Havana se você bobear dorme todos os dias na madrugada, acorda
cedo, trabalha todo o dia, vai a universidade fazer o mestrado, lê de
pé nas guagas, chega. Num piscar de olhos encontra a agenda.
Caramba, reunião na casa do Conselheiro Comercial da Embaixada do
México compartir uma noite sui generis. Curtir as fotos e slides da
antártica. Descanso merecido e original.
De relance senti um olhar insistente. Outro e mais outro. Ciceroneava
Roberto recém na ilha desde Paris. Um passeio, àquele jantar, idas à
praia um namoro de férias julina, tudo por uma crise amorosa com o
trovador. Será?
- Preste atenção na tela. Roberto inquieto virava de posição inquieto.
Conhece o rapaz à sua esquerda?
- Nunca vi.
- Deselegante. Não tira os olhos daqui.
- Estará interessado na beleza, na aparência. Com toda está
elegância que lhe é peculiar chama atenção. Quem sabe?
- Aucune arnaque.
-Je ne suis pas
De regresso, um carro emparelhava, arriscando trocar palavras em
pleno trânsito
- Telefone - um gesto mundialmente conhecido, implorava.
- Ignorava.
No sinal fechado, quase aos gritos, pediu meu número.
- Disfarçava. Vontade louca de cair na gargalhada, diante da
insistência.
- Quem será este tipo?
- Ignoro. Enigma ?
- Estranho. Era convidado.

- Jamais o vi.
Passava da uma, fiquei em Miramar, Roberto foi ao seu apê em
Vedado.
- Campainha? Voltou Roberto?
- Como? Como chegou? Quem é você?
- Calma. Não sou ladrão, nem tarado, ou coisa parecida. Sou
Wladimir Padilla, filho do seu amigo Oscar Padilla, Ministro do
Trabalho. Posso entrar.
- Não. E?
- Simples. Segui o carro. Vi o endereço. A luz que acendeu.
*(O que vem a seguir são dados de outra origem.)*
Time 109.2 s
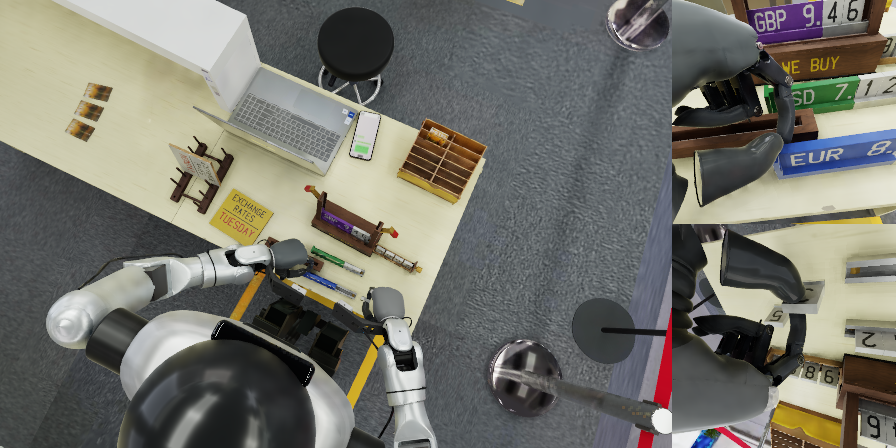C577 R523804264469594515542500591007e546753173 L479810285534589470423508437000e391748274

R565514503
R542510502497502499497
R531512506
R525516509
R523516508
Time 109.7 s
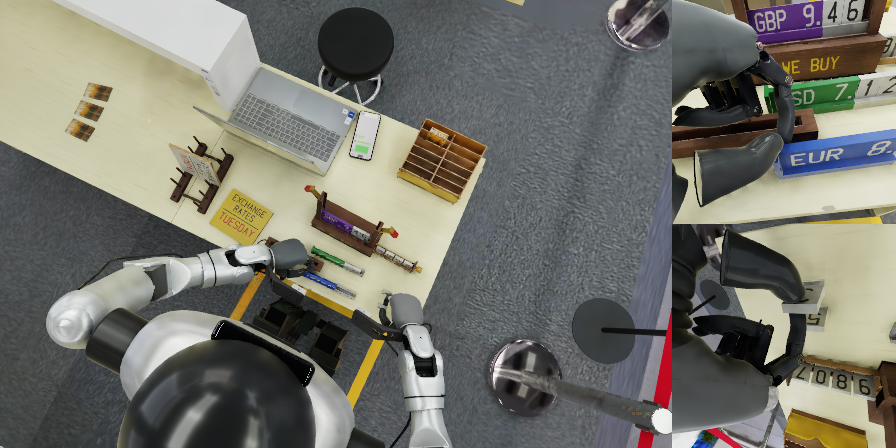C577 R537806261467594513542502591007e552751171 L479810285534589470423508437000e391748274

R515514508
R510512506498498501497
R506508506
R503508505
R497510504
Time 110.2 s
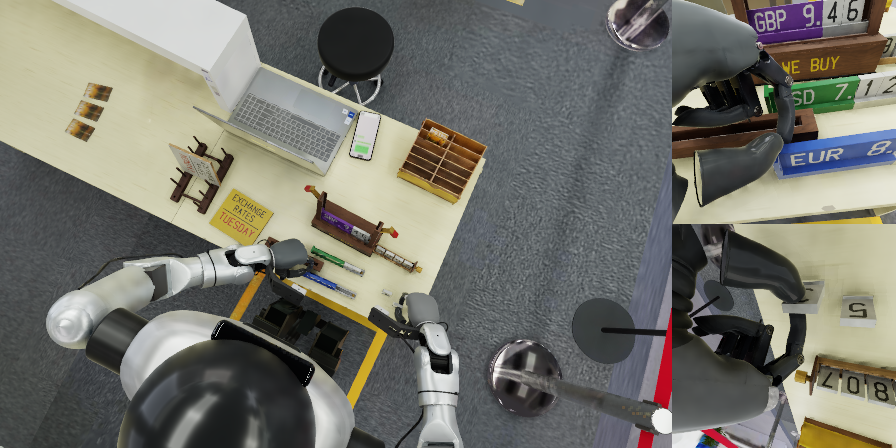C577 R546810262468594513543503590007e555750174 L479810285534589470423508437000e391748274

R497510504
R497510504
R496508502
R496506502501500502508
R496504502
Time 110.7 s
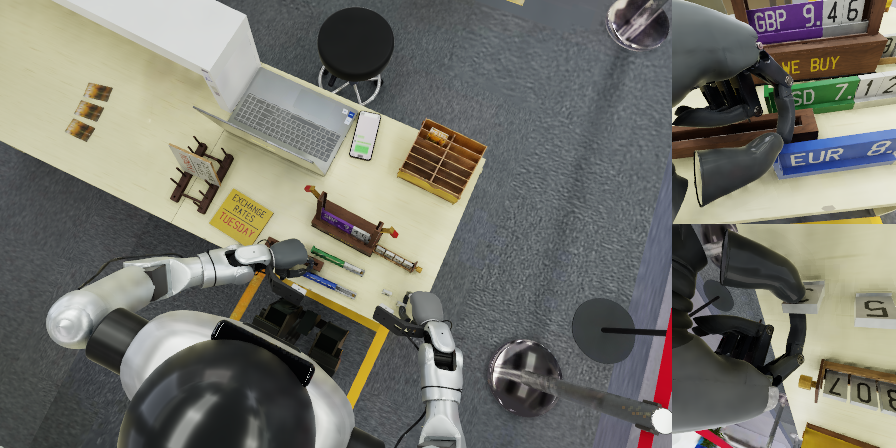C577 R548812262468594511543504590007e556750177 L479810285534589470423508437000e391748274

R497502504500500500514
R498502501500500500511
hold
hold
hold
Arrisquei.
- Está louco?
- Tampouco. É que nunca vi uma garota tão linda.
- Inacreditável. Suma por favor.
- Tudo bem. Dá-me seu telefone. Prometo não molestar.
- Dou, você vai?
- Vou.
Passei o número, prometendo, garantindo, em toda a minha vida
jamais atendê-lo.
Na hora do café, antes da saída para o trabalho, tocando à porta:
Wladimir.
Inimaginável!
- Achou mesmo que ia telefonar? Deixo você no hospital. Pelo
caminho, nos conhecendo.
Oscar, um grande amigo. Frequentava a casa com outros amigos
Ministros e diplomatas. Agressiva, sem sentido.
- Que vai fazer esta noite? Santa Maria, uma praia cerca do centro,
tem um barzinho gostoso? Que tal um Campari?
O mexicano lindo de morrer caiu no esquecimento. Preferia a alegria,
os papos políticos, as chamadas na madrugada, as aparições

inesperadas, as caminhadas no Malecón. Amor pacato com direito a
saudade e separação com lágrimas sem cogitação. O Brasil – única
meta. Tudo mais, pequenos fragmentos de felicidade. Vivíamos na
ponta da faca. A cada perda, noticias de tortura, mortes nos porões
da ditadura, desaparecidos quantos. Futuro? Cada minuto vivido.
Wladimir entendia bem. O pai lutou contra Fulgêncio Batista,
guerreou na Serra Maestra.Com o Che entrou em Santa Clara.
Cuidava como joia rara a Revolução.
Trabalhando em Moscou optou pelas férias no verão. Chegou Julho, o
verão escaldante, a viagem a Santiago para conhecer seus pequenos segredos.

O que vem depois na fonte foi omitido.